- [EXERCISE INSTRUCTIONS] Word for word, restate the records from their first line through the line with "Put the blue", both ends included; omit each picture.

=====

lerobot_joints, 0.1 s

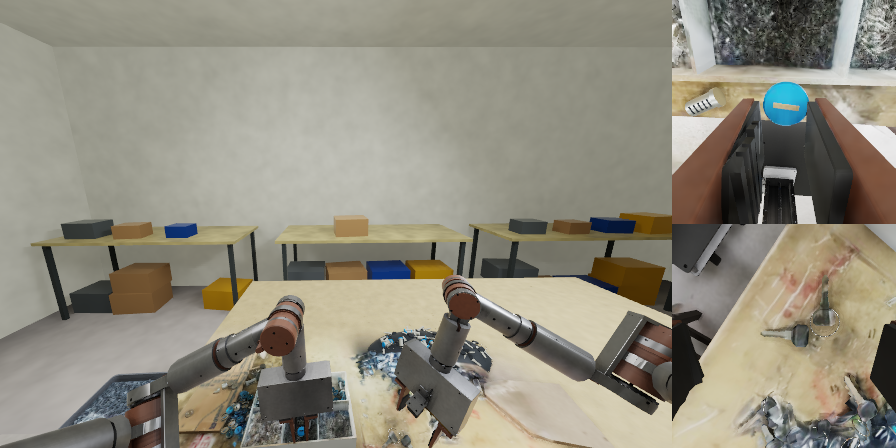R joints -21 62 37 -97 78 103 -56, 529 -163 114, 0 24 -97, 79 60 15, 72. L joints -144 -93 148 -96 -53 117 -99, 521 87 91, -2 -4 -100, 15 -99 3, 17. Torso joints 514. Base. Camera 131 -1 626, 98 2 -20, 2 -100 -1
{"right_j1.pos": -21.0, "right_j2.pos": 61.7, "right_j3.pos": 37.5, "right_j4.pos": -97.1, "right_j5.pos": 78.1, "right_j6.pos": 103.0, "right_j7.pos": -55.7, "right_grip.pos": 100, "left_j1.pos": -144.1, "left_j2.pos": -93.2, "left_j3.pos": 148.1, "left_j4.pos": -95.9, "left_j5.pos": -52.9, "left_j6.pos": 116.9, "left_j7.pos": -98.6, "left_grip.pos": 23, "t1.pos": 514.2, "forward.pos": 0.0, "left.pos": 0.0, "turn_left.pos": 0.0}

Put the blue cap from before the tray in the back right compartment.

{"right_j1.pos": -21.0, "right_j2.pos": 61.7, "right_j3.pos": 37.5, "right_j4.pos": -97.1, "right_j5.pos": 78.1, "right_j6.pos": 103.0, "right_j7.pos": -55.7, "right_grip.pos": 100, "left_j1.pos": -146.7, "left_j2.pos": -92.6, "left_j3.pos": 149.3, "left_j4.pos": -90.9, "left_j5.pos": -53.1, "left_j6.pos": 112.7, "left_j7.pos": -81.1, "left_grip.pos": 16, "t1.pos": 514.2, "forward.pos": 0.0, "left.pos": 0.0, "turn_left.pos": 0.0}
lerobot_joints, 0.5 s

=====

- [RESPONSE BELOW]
lerobot_joints, 0.1 s

R joints -21 62 37 -97 78 103 -56, 529 -163 114, 0 24 -97, 79 60 15, 72. L joints -144 -93 148 -96 -53 117 -99, 521 87 91, -2 -4 -100, 15 -99 3, 17. Torso joints 514. Base. Camera 131 -1 626, 98 2 -20, 2 -100 -1
{"right_j1.pos": -21.0, "right_j2.pos": 61.7, "right_j3.pos": 37.5, "right_j4.pos": -97.1, "right_j5.pos": 78.1, "right_j6.pos": 103.0, "right_j7.pos": -55.7, "right_grip.pos": 100, "left_j1.pos": -144.1, "left_j2.pos": -93.2, "left_j3.pos": 148.1, "left_j4.pos": -95.9, "left_j5.pos": -52.9, "left_j6.pos": 116.9, "left_j7.pos": -98.6, "left_grip.pos": 23, "t1.pos": 514.2, "forward.pos": 0.0, "left.pos": 0.0, "turn_left.pos": 0.0}

Put the blue cap from before the tray in the back right compartment.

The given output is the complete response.